I went into this paper expecting to disagree with it. Multi-agent skepticism is having a moment online and I assumed this was another piece in that genre. It is not. It is an empirical study that takes the multi-agent framing seriously and then measures specific failure modes, and the failure modes are real. I came out more convinced of the underlying value of multi-agent systems and also more aware of how easy it is to set them up in the configuration that actively hurts the thing you want them to do.

The thing worth chasing next is whether the topology effects survive at smaller agent counts and tighter latency budgets. Most of the experiments are at five to twenty agents over multiple rounds.

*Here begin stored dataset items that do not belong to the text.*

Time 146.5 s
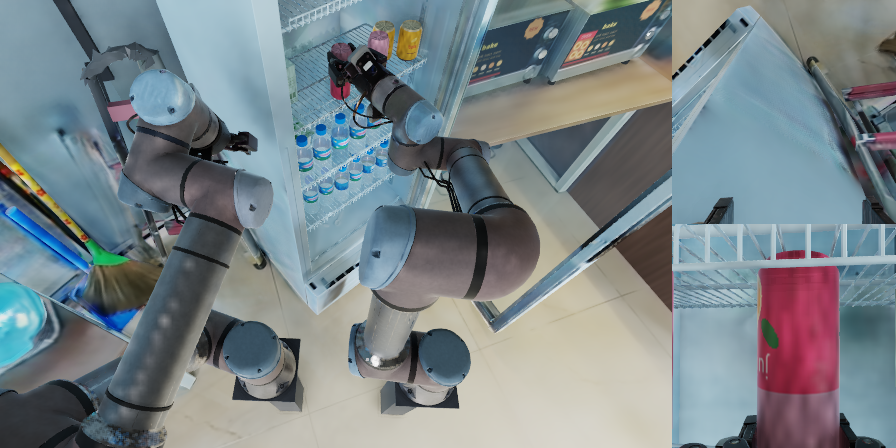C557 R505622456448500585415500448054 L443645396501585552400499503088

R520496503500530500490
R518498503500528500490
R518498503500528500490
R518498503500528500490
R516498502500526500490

The smaller-and-shorter regime, where many production systems actually live, is not where the curves were measured. The curves at that end of the parameter space would be the most useful piece of follow-up work I could imagine for this paper.

More reading on this. The related work it is in conversation with, especially the older social-choice and group-decision-making literature it seems to be reaching back into, is the next thing on the list.

References

Diversity Collapse in Multi-Agent LLM Systems: Structural Coupling and Collective Failure in Open-Ended Idea Generation (arXiv:2604.18005) by Nuo Chen, Yicheng Tong, Yuzhe Yang, Yufei He, Xueyi Zhang, Qingyun Zou, Qian Wang, Bingsheng He. ACL 2026 Findings.